Gestern fehlten noch vier Papstwähler. Seitdem seien mehrere angekommen, so Bruni. Der bosnische Kardinal, Vinko Puljic wird Anfang kommender Woche in Rom erwartet. Der 79-Jährige hatte zunächst angekündigt, dass er aus gesundheitlichen Gründen nicht an der Wahl teilnehmen werde. Mittlerweile hätten seine Ärzte grünes Licht gegeben, wird er in Medien zitiert. Es wird angenommen, dass er aber nicht zu den Wahlgängen in die Sixtinische Kapelle wird kommen können, sondern, wie von der Konklaveordnung vorgesehen, drei Kardinäle ausgelost werden, die seinen Stimmzettel jeweils im Gästehaus Santa Marta abholen werden. Das könnte zu einer Verzögerung bei den Wahlgängen führen. Nähere Angaben zum Prozedere machte der Vatikan bisher nicht.
Vorbereitungen fast abgeschlossen
Am Sonntag feiern viele Kardinäle in ihren Titelkirchen in und um Rom herum Gottesdienste. Am Montag sollen die Vorbereitungen in den Gästehäusern Santa Marta und Alt-Santa Marta abgeschlossen sein.
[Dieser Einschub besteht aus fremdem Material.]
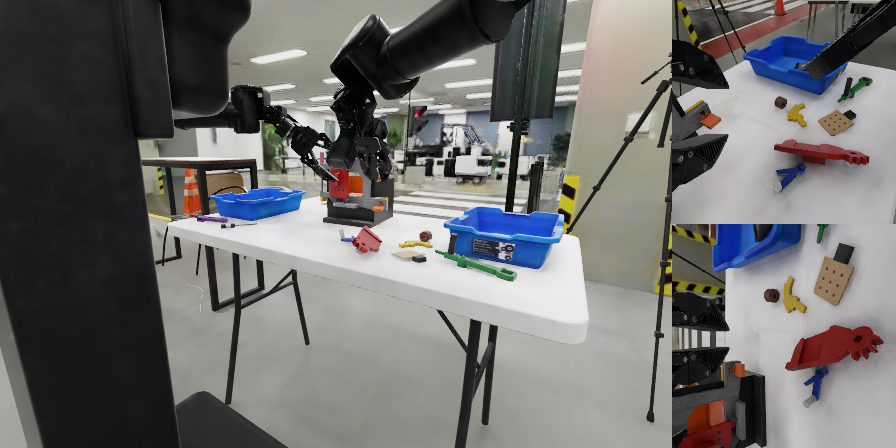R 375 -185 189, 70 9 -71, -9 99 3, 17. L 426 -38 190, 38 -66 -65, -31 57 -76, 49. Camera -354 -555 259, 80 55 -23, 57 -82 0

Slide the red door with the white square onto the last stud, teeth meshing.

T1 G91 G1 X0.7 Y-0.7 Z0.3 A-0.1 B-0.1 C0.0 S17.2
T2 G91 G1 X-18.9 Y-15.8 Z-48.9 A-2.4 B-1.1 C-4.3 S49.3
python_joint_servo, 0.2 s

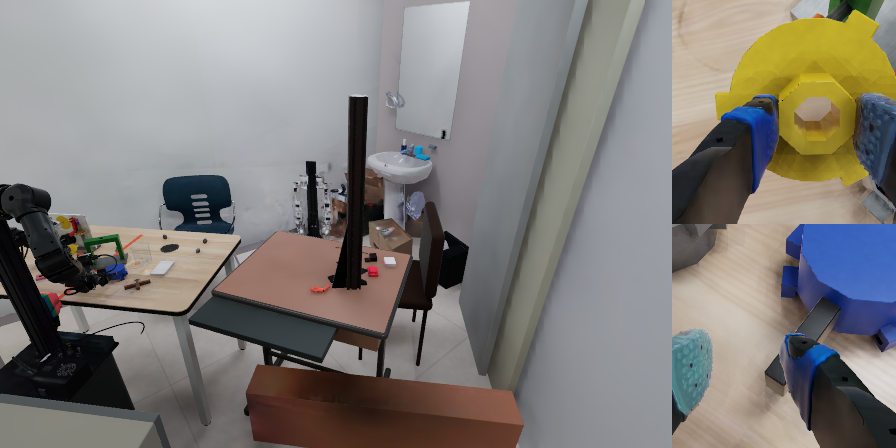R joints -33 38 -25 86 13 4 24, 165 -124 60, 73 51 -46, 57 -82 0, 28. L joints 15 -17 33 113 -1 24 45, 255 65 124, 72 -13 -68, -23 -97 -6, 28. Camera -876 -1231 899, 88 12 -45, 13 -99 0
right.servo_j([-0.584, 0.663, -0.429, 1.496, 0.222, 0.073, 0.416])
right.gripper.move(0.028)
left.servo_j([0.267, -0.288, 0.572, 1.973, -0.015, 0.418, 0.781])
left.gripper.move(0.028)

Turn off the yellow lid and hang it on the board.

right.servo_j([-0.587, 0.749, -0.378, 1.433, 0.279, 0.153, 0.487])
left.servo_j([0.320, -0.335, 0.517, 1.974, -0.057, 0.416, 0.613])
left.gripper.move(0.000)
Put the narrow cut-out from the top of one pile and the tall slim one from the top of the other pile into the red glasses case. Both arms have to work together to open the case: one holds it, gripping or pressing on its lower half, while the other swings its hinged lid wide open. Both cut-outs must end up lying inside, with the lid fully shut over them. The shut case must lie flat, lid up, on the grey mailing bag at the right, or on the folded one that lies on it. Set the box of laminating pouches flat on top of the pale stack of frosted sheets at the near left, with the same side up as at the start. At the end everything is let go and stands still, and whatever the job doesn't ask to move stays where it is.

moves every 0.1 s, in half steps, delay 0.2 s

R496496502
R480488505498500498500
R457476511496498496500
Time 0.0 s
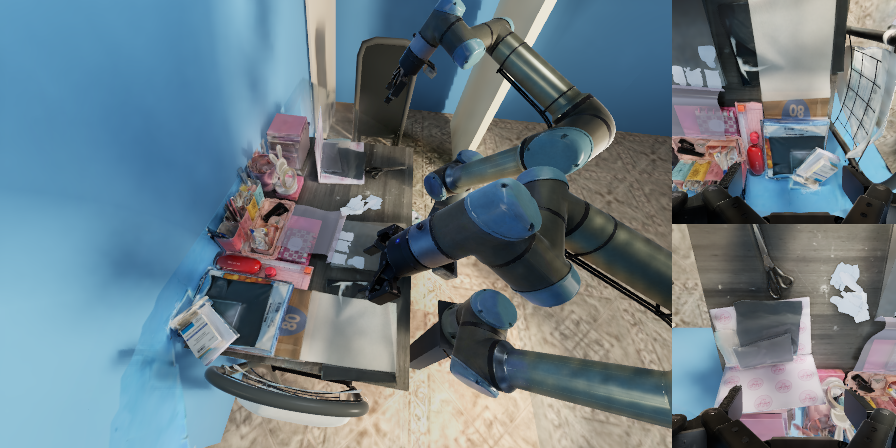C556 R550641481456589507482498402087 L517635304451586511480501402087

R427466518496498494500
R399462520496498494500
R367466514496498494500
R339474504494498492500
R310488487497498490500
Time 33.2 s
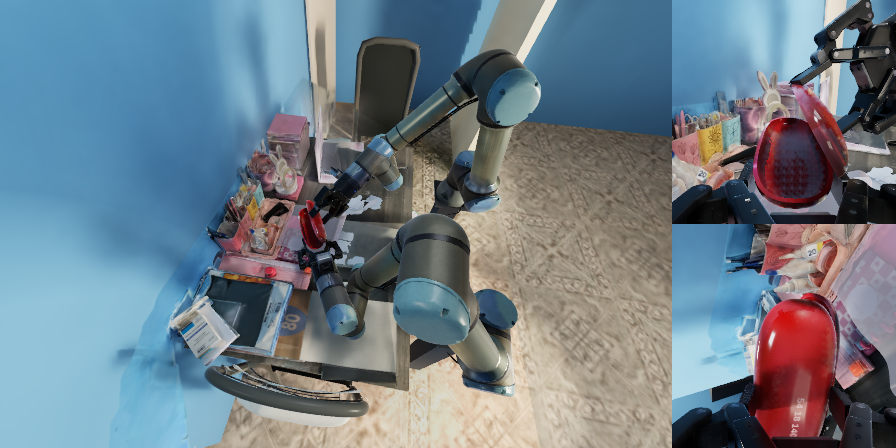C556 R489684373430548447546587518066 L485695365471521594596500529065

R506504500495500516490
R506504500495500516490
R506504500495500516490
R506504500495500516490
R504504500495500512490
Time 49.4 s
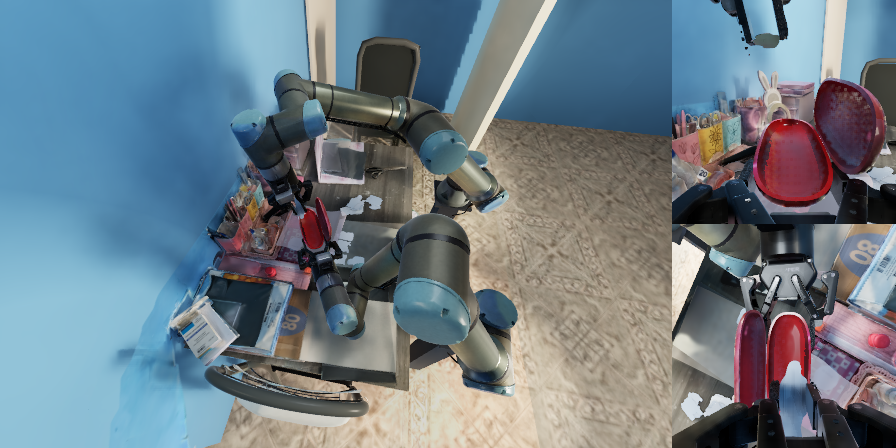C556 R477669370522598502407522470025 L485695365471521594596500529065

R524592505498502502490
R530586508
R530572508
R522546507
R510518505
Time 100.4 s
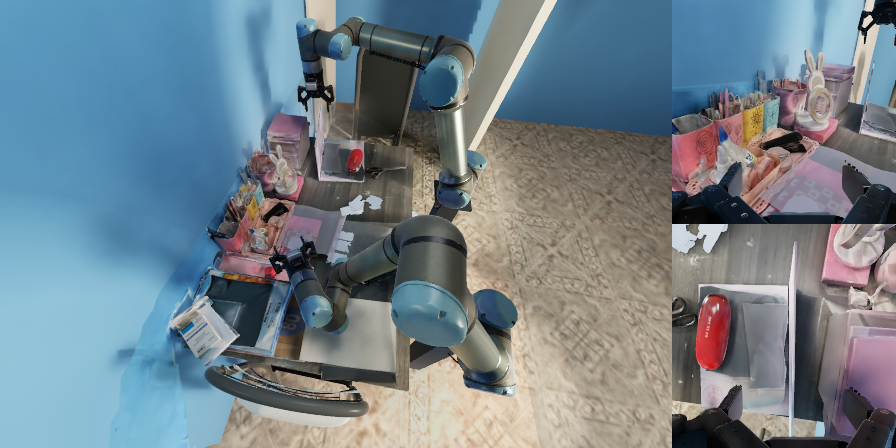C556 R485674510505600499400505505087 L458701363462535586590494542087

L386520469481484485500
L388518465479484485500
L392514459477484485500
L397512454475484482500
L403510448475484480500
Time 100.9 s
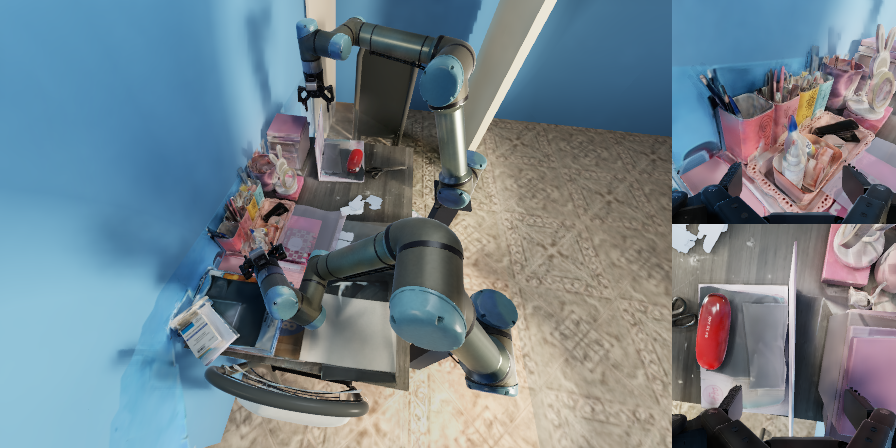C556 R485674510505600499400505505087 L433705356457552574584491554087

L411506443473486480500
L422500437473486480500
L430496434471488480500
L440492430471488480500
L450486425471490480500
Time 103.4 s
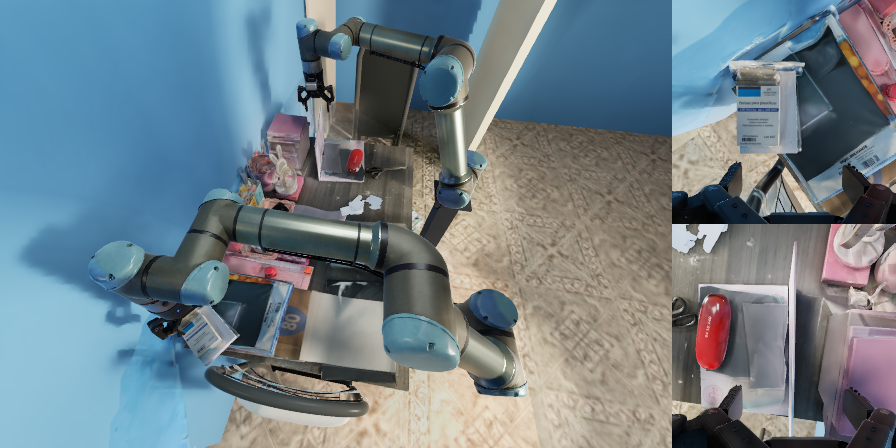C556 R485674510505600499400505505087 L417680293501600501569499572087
Sie seien auch dazu genutzt worden, um einige grundsätzliche Renovierungsarbeiten durchzuführen, erklärte Vatikansprecher Bruni. Für das Konklave müssen auch die Kleriker ihre kleinen Appartements in Santa Marta räumen, die wie Papst Franziskus dauerhaft im Gästehaus wohnen. Wann die Zimmer zugelost werden, ist bisher nicht bekannt. Die Kardinäle werden ab Dienstagabend bis spätestens am Mittwochmorgen vor dem Konklave-Gottesdienst dort einziehen.
Auch vier Tage vor Beginn des Konklaves bleibt die Situation unübersichtlich. Es sind nicht nur drei oder vier Namen, die genannt werden, sondern unzählige. Eine völlige Abkehr vom Kurs von Papst Franziskus scheint nicht bevorzustehen. Doch ist an vielen Stellen zu hören in Gesprächen mit Kardinälen und unter Journalisten, dass es eine Konsolidierung dieses Kurses brauche. Die große Frage ist, wer diese Aufgabe übernehmen kann, zugleich eine prophetische Figur ist und nebenbei auch noch die Römische Kurie zu führen vermag.